Businessmen prefer boredom ' in politics and policy, at least. Premji made that clear while explaining why Wipro was investing in Calcutta.

'You have the best chief minister in the country. The continuity of policies in the state and a stable government are also important factors,' he said, addressing a Confederation of Indian Industry meet.

Premji was in town for the opening of Wipro's sprawling campus, the seventh in the country, in Salt Lake.

'We are pleased with our decision of coming to Calcutta and satisfied with the support that we got from the government. We will continue to invest and grow here,' he announced.

Later, he confirmed that Wipro would set up another centre in the city, for which it has already sought 40 acres in Rajarhat.

Present at the inauguration, Bhattacharjee promised all help in quick completion of the second centre. 'After we were voted to power for the sixth time, my first decision was to allot land to Wipro in May 2001,' he recounted to a huge round of applause.

Built on 16 acres at an investment of around Rs 100 crore, the first centre started working in August. In less than two months, the headcount has gone up to 1,000 in a set-up that has a capacity to accommodate around 7,000.

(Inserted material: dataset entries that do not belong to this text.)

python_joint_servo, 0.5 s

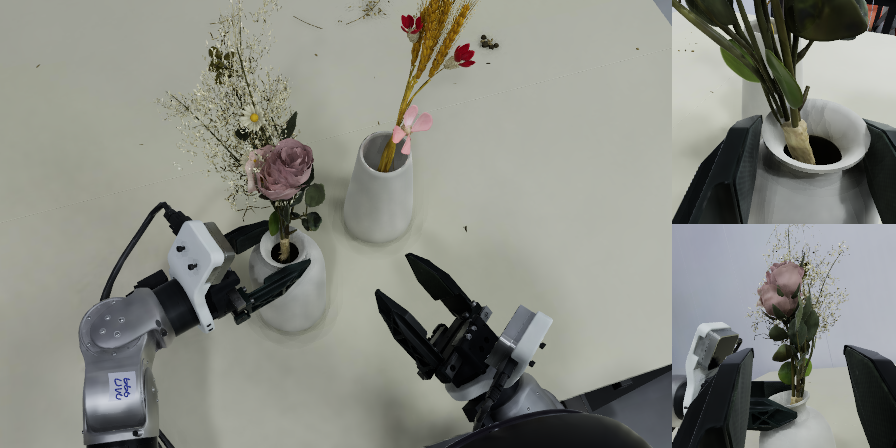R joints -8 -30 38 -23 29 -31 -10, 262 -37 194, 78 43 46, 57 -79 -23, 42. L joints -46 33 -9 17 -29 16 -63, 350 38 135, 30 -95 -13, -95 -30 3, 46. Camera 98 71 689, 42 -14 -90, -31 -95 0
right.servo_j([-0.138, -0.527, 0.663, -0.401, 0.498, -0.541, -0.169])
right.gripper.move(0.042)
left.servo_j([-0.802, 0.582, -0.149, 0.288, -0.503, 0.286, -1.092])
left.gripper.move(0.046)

'The success of the IT (infotech) and IT-enabled services industry depends on the availability of a talent pool. West Bengal is a citadel of knowledge' Premji's paean continued.

It was not one-sided by any means.

'Premji is not a stereotype businessman, he is a visionary. He thinks not only about the urban intelligentsia, he is also concerned about rural people,' Bhattacharjee said.

WARNING I: With the good words from Premji came a reminder ' wrapped in carefully worded phrases ' to keep the focus steady on creating enabling infrastructure. 'Some of the southern states have fallen back in putting the necessary infrastructure in place. They are losing on incremental business,' he said. Some time ago, he had blasted the Karnataka government.

WARNING II: Premji declined comment, but his colleague Raman Roy, the CEO of Wipro Spectramind, said frequent bandhs were a 'matter of concern'.

'Bandhs come in the way of our efforts of bringing in business and clients to Calcutta. Though operations don't suffer during strikes, it is difficult to convince overseas clients about the reality,' he said.

Bandh for Bengal is still a reality.